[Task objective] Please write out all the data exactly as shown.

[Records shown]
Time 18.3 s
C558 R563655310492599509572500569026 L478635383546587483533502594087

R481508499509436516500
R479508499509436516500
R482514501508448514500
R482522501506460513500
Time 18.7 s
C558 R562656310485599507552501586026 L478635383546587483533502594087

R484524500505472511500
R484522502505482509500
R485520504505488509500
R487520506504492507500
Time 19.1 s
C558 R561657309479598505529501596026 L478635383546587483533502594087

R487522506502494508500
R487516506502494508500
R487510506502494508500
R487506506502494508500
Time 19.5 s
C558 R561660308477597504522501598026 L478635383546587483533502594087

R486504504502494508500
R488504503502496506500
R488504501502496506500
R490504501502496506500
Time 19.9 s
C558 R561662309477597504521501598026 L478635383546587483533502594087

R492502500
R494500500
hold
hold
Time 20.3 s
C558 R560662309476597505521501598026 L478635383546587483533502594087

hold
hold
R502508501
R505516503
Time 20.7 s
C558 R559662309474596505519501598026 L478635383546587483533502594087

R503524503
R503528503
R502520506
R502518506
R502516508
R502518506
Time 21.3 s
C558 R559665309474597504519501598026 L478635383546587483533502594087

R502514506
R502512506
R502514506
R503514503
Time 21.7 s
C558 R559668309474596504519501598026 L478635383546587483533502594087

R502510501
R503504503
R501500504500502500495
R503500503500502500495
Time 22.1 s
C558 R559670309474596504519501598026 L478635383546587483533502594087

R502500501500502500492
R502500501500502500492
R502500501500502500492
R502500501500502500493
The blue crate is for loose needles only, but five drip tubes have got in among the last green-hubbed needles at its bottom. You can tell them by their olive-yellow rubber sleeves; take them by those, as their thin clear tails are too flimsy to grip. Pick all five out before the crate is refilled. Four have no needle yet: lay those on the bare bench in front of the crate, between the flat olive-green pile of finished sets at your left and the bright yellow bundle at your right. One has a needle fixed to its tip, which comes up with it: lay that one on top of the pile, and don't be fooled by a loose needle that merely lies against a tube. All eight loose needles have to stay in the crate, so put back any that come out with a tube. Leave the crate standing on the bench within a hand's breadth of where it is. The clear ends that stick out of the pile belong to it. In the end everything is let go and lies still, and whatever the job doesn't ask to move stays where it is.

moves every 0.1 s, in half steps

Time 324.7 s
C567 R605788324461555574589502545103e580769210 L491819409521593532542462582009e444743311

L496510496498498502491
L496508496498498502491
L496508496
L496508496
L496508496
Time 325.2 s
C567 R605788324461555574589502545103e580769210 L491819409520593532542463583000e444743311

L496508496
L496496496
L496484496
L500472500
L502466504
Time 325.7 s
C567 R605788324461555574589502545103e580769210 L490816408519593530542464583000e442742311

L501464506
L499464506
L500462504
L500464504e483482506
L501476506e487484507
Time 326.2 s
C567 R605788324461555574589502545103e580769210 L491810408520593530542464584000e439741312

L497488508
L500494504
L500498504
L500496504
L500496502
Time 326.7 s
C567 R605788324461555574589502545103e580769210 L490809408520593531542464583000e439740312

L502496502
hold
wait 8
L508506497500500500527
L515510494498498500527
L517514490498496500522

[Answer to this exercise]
Time 18.3 s
C558 R563655310492599509572500569026 L478635383546587483533502594087

R481508499509436516500
R479508499509436516500
R482514501508448514500
R482522501506460513500
Time 18.7 s
C558 R562656310485599507552501586026 L478635383546587483533502594087

R484524500505472511500
R484522502505482509500
R485520504505488509500
R487520506504492507500
Time 19.1 s
C558 R561657309479598505529501596026 L478635383546587483533502594087

R487522506502494508500
R487516506502494508500
R487510506502494508500
R487506506502494508500
Time 19.5 s
C558 R561660308477597504522501598026 L478635383546587483533502594087

R486504504502494508500
R488504503502496506500
R488504501502496506500
R490504501502496506500
Time 19.9 s
C558 R561662309477597504521501598026 L478635383546587483533502594087

R492502500
R494500500
hold
hold
Time 20.3 s
C558 R560662309476597505521501598026 L478635383546587483533502594087

hold
hold
R502508501
R505516503
Time 20.7 s
C558 R559662309474596505519501598026 L478635383546587483533502594087

R503524503
R503528503
R502520506
R502518506
R502516508
R502518506
Time 21.3 s
C558 R559665309474597504519501598026 L478635383546587483533502594087

R502514506
R502512506
R502514506
R503514503
Time 21.7 s
C558 R559668309474596504519501598026 L478635383546587483533502594087

R502510501
R503504503
R501500504500502500495
R503500503500502500495
Time 22.1 s
C558 R559670309474596504519501598026 L478635383546587483533502594087

R502500501500502500492
R502500501500502500492
R502500501500502500492
R502500501500502500493
The blue crate is for loose needles only, but five drip tubes have got in among the last green-hubbed needles at its bottom. You can tell them by their olive-yellow rubber sleeves; take them by those, as their thin clear tails are too flimsy to grip. Pick all five out before the crate is refilled. Four have no needle yet: lay those on the bare bench in front of the crate, between the flat olive-green pile of finished sets at your left and the bright yellow bundle at your right. One has a needle fixed to its tip, which comes up with it: lay that one on top of the pile, and don't be fooled by a loose needle that merely lies against a tube. All eight loose needles have to stay in the crate, so put back any that come out with a tube. Leave the crate standing on the bench within a hand's breadth of where it is. The clear ends that stick out of the pile belong to it. In the end everything is let go and lies still, and whatever the job doesn't ask to move stays where it is.

moves every 0.1 s, in half steps

Time 324.7 s
C567 R605788324461555574589502545103e580769210 L491819409521593532542462582009e444743311

L496510496498498502491
L496508496498498502491
L496508496
L496508496
L496508496
Time 325.2 s
C567 R605788324461555574589502545103e580769210 L491819409520593532542463583000e444743311

L496508496
L496496496
L496484496
L500472500
L502466504
Time 325.7 s
C567 R605788324461555574589502545103e580769210 L490816408519593530542464583000e442742311

L501464506
L499464506
L500462504
L500464504e483482506
L501476506e487484507
Time 326.2 s
C567 R605788324461555574589502545103e580769210 L491810408520593530542464584000e439741312

L497488508
L500494504
L500498504
L500496504
L500496502
Time 326.7 s
C567 R605788324461555574589502545103e580769210 L490809408520593531542464583000e439740312

L502496502
hold
wait 8
L508506497500500500527
L515510494498498500527
L517514490498496500522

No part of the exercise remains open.